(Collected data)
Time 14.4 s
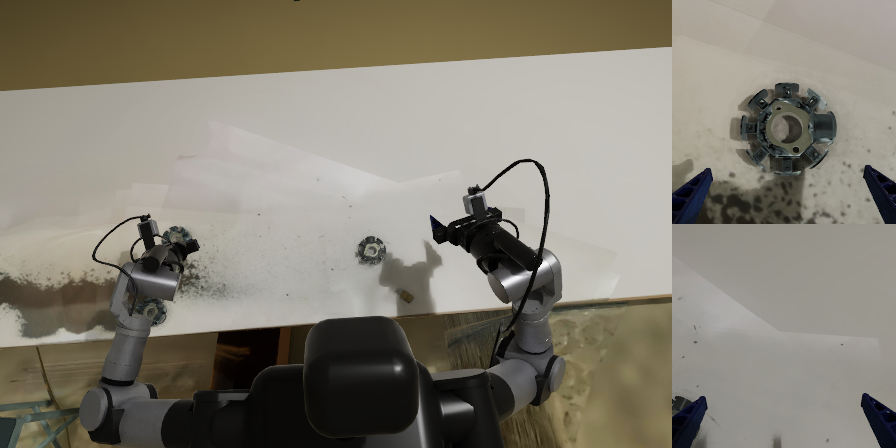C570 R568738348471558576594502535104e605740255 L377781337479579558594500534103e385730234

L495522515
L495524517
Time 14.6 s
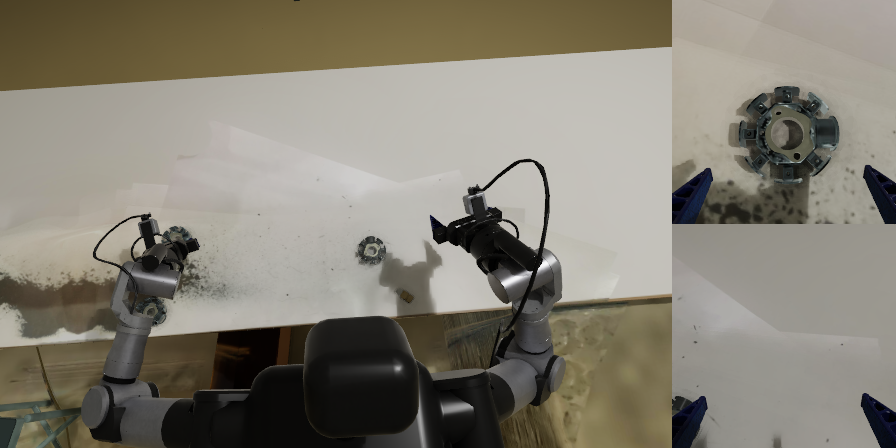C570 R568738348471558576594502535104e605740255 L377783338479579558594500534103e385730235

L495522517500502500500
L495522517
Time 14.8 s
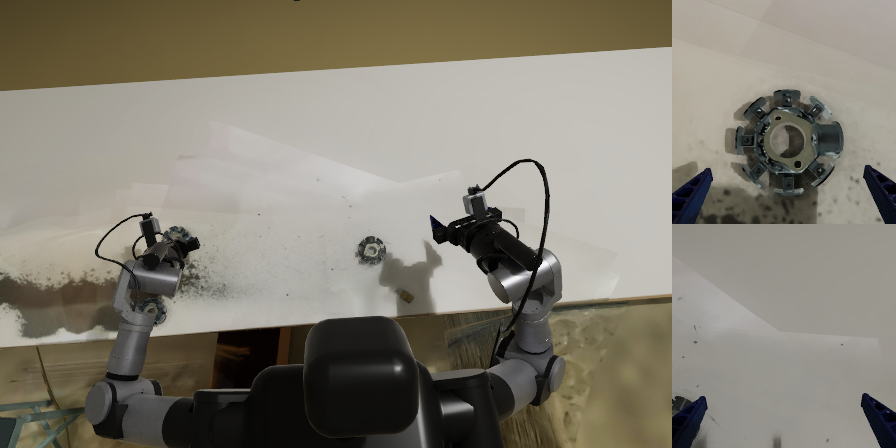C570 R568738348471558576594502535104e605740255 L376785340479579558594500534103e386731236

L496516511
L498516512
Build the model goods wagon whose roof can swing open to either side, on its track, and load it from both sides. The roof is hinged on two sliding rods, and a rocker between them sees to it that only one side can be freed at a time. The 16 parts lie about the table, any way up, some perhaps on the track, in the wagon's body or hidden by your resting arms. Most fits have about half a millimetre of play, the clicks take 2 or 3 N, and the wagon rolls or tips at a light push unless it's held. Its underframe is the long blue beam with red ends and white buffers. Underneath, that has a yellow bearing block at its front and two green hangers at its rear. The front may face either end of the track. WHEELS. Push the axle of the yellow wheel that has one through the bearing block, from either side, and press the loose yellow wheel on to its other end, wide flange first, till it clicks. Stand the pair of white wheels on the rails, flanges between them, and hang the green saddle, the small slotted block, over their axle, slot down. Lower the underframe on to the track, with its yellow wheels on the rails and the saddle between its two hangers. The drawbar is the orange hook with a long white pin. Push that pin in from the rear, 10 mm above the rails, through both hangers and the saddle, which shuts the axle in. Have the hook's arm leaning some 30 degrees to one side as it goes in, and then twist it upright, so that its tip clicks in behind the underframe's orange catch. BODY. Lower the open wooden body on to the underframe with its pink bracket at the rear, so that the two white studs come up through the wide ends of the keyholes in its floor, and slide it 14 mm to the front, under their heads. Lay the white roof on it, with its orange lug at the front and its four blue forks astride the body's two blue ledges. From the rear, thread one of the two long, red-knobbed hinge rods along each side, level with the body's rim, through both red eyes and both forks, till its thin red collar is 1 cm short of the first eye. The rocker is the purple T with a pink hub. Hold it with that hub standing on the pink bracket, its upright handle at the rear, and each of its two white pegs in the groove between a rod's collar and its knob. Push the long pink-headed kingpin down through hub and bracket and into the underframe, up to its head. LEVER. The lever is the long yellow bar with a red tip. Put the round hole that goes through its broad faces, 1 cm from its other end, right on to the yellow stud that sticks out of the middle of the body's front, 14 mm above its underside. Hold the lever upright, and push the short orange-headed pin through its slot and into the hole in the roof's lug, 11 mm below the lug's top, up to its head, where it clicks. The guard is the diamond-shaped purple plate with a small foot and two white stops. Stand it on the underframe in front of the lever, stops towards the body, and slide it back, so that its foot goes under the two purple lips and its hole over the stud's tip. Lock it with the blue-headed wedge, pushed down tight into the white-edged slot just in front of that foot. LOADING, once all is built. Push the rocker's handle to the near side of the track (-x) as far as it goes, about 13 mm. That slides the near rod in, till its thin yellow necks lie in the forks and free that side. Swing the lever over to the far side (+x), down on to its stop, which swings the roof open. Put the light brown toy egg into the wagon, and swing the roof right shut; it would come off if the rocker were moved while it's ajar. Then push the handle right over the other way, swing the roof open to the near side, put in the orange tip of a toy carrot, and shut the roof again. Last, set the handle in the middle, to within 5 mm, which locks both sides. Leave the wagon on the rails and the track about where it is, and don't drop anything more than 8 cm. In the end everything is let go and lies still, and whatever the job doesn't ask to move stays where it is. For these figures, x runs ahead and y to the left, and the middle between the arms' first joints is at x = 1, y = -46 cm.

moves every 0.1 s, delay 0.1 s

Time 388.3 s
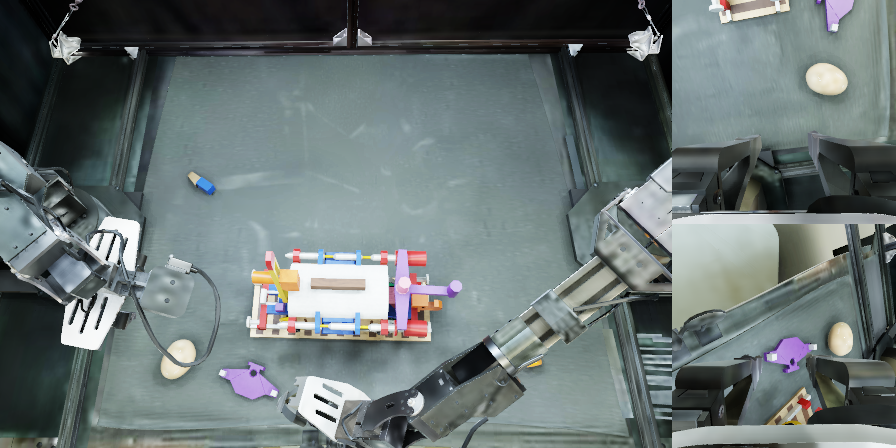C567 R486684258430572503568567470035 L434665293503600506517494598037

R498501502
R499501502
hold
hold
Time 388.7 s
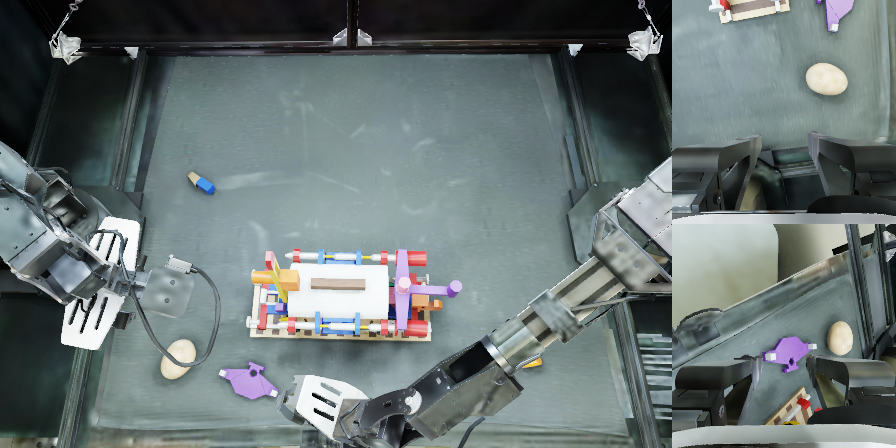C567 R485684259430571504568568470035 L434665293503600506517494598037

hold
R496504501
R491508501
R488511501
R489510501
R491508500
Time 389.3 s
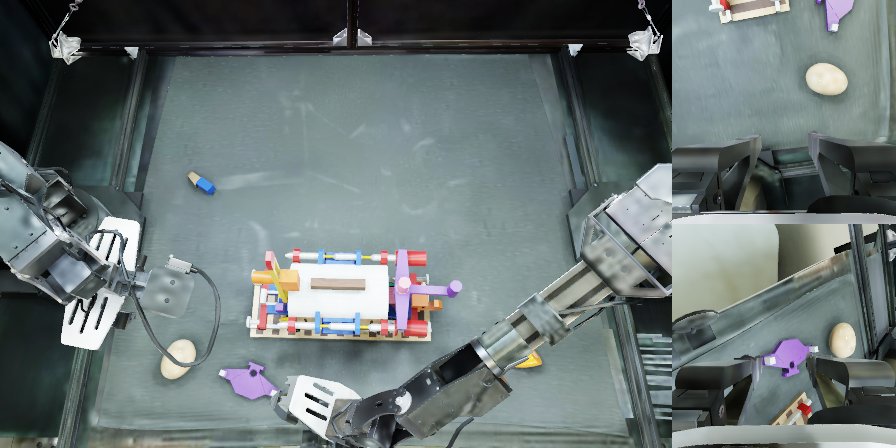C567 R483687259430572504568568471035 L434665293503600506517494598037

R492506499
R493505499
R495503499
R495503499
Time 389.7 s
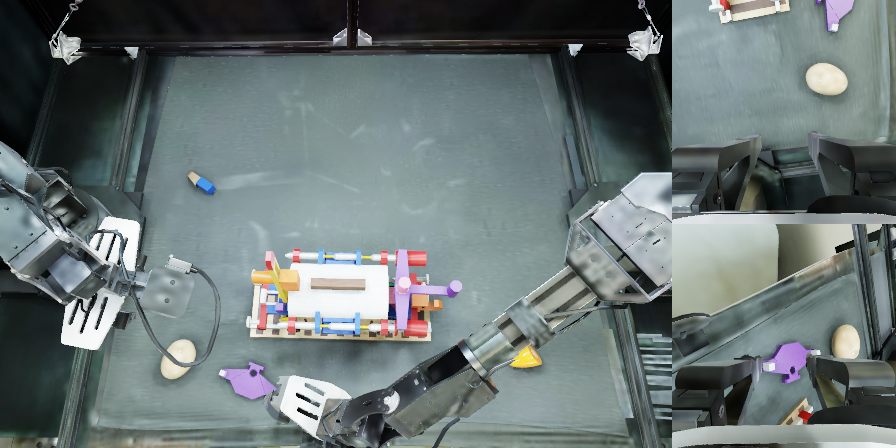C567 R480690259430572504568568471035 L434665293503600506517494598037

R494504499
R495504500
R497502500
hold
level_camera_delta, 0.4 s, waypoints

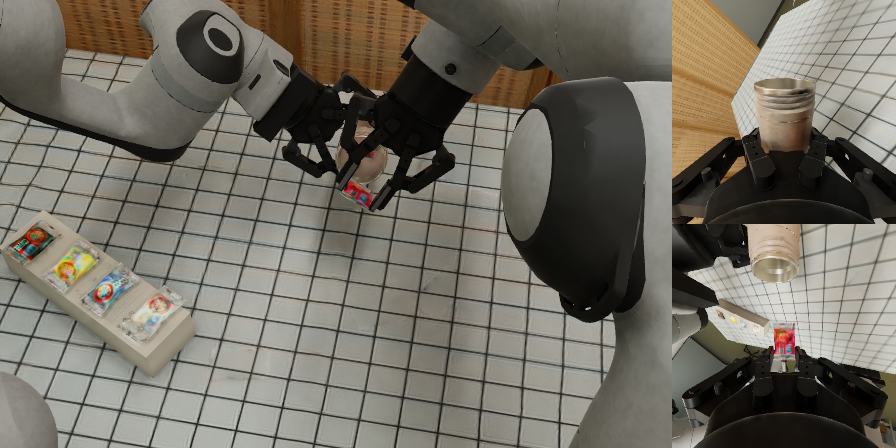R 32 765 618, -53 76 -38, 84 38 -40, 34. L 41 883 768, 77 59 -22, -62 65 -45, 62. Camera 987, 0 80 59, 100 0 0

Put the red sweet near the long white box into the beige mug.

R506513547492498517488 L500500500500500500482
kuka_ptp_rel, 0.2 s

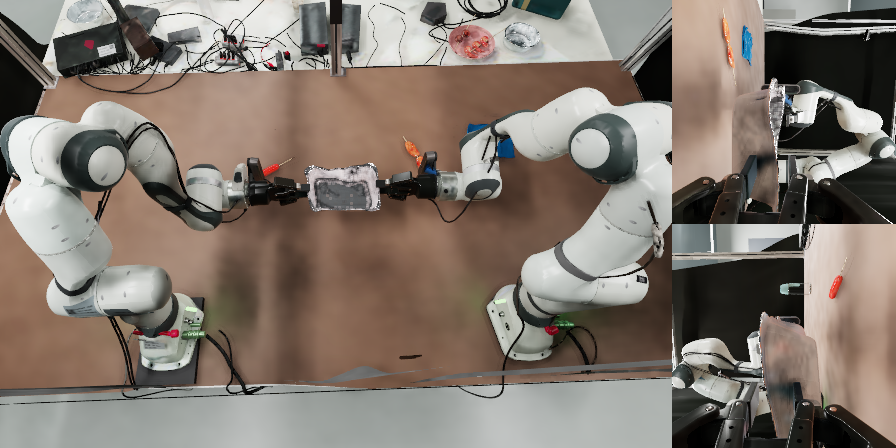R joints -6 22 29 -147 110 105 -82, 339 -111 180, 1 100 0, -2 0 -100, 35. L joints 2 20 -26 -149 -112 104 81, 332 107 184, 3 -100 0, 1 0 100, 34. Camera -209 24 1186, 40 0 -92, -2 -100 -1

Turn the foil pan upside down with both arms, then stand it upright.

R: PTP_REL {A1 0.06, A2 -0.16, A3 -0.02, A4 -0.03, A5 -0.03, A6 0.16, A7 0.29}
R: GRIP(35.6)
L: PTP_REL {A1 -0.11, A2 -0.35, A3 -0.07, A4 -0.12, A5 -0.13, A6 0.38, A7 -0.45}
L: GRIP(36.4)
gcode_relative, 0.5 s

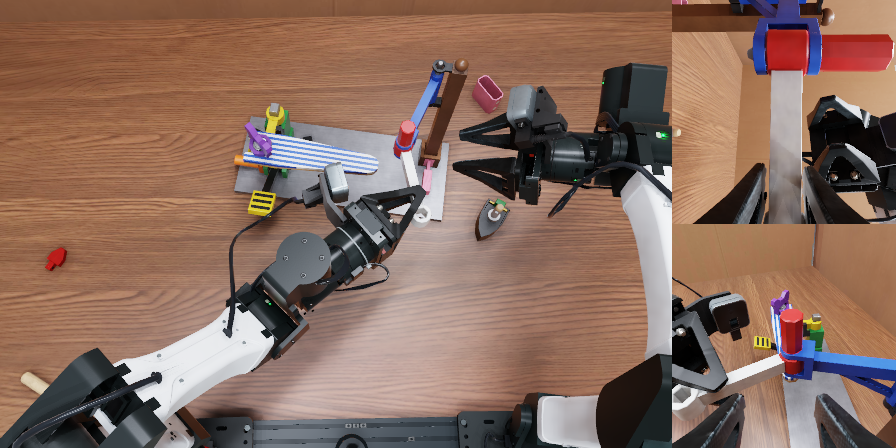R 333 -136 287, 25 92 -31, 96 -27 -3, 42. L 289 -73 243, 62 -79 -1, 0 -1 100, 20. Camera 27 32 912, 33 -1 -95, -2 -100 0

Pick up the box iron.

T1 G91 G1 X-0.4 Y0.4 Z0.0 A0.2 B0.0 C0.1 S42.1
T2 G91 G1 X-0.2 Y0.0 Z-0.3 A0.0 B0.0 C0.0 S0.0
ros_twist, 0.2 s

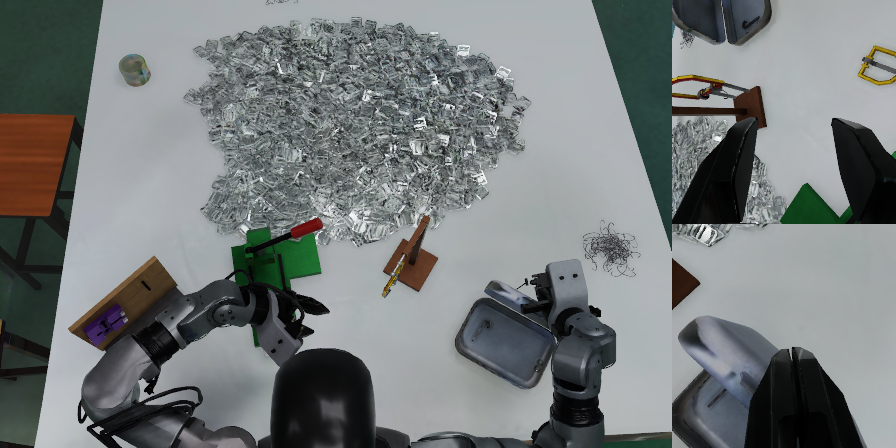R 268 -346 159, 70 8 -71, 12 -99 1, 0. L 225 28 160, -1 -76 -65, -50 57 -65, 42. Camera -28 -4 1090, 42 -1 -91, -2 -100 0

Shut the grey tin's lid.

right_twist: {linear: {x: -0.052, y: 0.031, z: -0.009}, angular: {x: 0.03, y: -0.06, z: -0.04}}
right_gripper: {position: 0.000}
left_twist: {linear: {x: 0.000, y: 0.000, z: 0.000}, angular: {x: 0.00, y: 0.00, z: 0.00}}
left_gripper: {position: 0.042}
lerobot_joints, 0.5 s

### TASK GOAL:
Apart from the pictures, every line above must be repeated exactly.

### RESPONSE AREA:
Time 14.4 s
C570 R568738348471558576594502535104e605740255 L377781337479579558594500534103e385730234

L495522515
L495524517
Time 14.6 s
C570 R568738348471558576594502535104e605740255 L377783338479579558594500534103e385730235

L495522517500502500500
L495522517
Time 14.8 s
C570 R568738348471558576594502535104e605740255 L376785340479579558594500534103e386731236

L496516511
L498516512
Build the model goods wagon whose roof can swing open to either side, on its track, and load it from both sides. The roof is hinged on two sliding rods, and a rocker between them sees to it that only one side can be freed at a time. The 16 parts lie about the table, any way up, some perhaps on the track, in the wagon's body or hidden by your resting arms. Most fits have about half a millimetre of play, the clicks take 2 or 3 N, and the wagon rolls or tips at a light push unless it's held. Its underframe is the long blue beam with red ends and white buffers. Underneath, that has a yellow bearing block at its front and two green hangers at its rear. The front may face either end of the track. WHEELS. Push the axle of the yellow wheel that has one through the bearing block, from either side, and press the loose yellow wheel on to its other end, wide flange first, till it clicks. Stand the pair of white wheels on the rails, flanges between them, and hang the green saddle, the small slotted block, over their axle, slot down. Lower the underframe on to the track, with its yellow wheels on the rails and the saddle between its two hangers. The drawbar is the orange hook with a long white pin. Push that pin in from the rear, 10 mm above the rails, through both hangers and the saddle, which shuts the axle in. Have the hook's arm leaning some 30 degrees to one side as it goes in, and then twist it upright, so that its tip clicks in behind the underframe's orange catch. BODY. Lower the open wooden body on to the underframe with its pink bracket at the rear, so that the two white studs come up through the wide ends of the keyholes in its floor, and slide it 14 mm to the front, under their heads. Lay the white roof on it, with its orange lug at the front and its four blue forks astride the body's two blue ledges. From the rear, thread one of the two long, red-knobbed hinge rods along each side, level with the body's rim, through both red eyes and both forks, till its thin red collar is 1 cm short of the first eye. The rocker is the purple T with a pink hub. Hold it with that hub standing on the pink bracket, its upright handle at the rear, and each of its two white pegs in the groove between a rod's collar and its knob. Push the long pink-headed kingpin down through hub and bracket and into the underframe, up to its head. LEVER. The lever is the long yellow bar with a red tip. Put the round hole that goes through its broad faces, 1 cm from its other end, right on to the yellow stud that sticks out of the middle of the body's front, 14 mm above its underside. Hold the lever upright, and push the short orange-headed pin through its slot and into the hole in the roof's lug, 11 mm below the lug's top, up to its head, where it clicks. The guard is the diamond-shaped purple plate with a small foot and two white stops. Stand it on the underframe in front of the lever, stops towards the body, and slide it back, so that its foot goes under the two purple lips and its hole over the stud's tip. Lock it with the blue-headed wedge, pushed down tight into the white-edged slot just in front of that foot. LOADING, once all is built. Push the rocker's handle to the near side of the track (-x) as far as it goes, about 13 mm. That slides the near rod in, till its thin yellow necks lie in the forks and free that side. Swing the lever over to the far side (+x), down on to its stop, which swings the roof open. Put the light brown toy egg into the wagon, and swing the roof right shut; it would come off if the rocker were moved while it's ajar. Then push the handle right over the other way, swing the roof open to the near side, put in the orange tip of a toy carrot, and shut the roof again. Last, set the handle in the middle, to within 5 mm, which locks both sides. Leave the wagon on the rails and the track about where it is, and don't drop anything more than 8 cm. In the end everything is let go and lies still, and whatever the job doesn't ask to move stays where it is. For these figures, x runs ahead and y to the left, and the middle between the arms' first joints is at x = 1, y = -46 cm.

moves every 0.1 s, delay 0.1 s

Time 388.3 s
C567 R486684258430572503568567470035 L434665293503600506517494598037

R498501502
R499501502
hold
hold
Time 388.7 s
C567 R485684259430571504568568470035 L434665293503600506517494598037

hold
R496504501
R491508501
R488511501
R489510501
R491508500
Time 389.3 s
C567 R483687259430572504568568471035 L434665293503600506517494598037

R492506499
R493505499
R495503499
R495503499
Time 389.7 s
C567 R480690259430572504568568471035 L434665293503600506517494598037

R494504499
R495504500
R497502500
hold
level_camera_delta, 0.4 s, waypoints

R 32 765 618, -53 76 -38, 84 38 -40, 34. L 41 883 768, 77 59 -22, -62 65 -45, 62. Camera 987, 0 80 59, 100 0 0

Put the red sweet near the long white box into the beige mug.

R506513547492498517488 L500500500500500500482
kuka_ptp_rel, 0.2 s

R joints -6 22 29 -147 110 105 -82, 339 -111 180, 1 100 0, -2 0 -100, 35. L joints 2 20 -26 -149 -112 104 81, 332 107 184, 3 -100 0, 1 0 100, 34. Camera -209 24 1186, 40 0 -92, -2 -100 -1

Turn the foil pan upside down with both arms, then stand it upright.

R: PTP_REL {A1 0.06, A2 -0.16, A3 -0.02, A4 -0.03, A5 -0.03, A6 0.16, A7 0.29}
R: GRIP(35.6)
L: PTP_REL {A1 -0.11, A2 -0.35, A3 -0.07, A4 -0.12, A5 -0.13, A6 0.38, A7 -0.45}
L: GRIP(36.4)
gcode_relative, 0.5 s

R 333 -136 287, 25 92 -31, 96 -27 -3, 42. L 289 -73 243, 62 -79 -1, 0 -1 100, 20. Camera 27 32 912, 33 -1 -95, -2 -100 0

Pick up the box iron.

T1 G91 G1 X-0.4 Y0.4 Z0.0 A0.2 B0.0 C0.1 S42.1
T2 G91 G1 X-0.2 Y0.0 Z-0.3 A0.0 B0.0 C0.0 S0.0
ros_twist, 0.2 s

R 268 -346 159, 70 8 -71, 12 -99 1, 0. L 225 28 160, -1 -76 -65, -50 57 -65, 42. Camera -28 -4 1090, 42 -1 -91, -2 -100 0

Shut the grey tin's lid.

right_twist: {linear: {x: -0.052, y: 0.031, z: -0.009}, angular: {x: 0.03, y: -0.06, z: -0.04}}
right_gripper: {position: 0.000}
left_twist: {linear: {x: 0.000, y: 0.000, z: 0.000}, angular: {x: 0.00, y: 0.00, z: 0.00}}
left_gripper: {position: 0.042}
lerobot_joints, 0.5 s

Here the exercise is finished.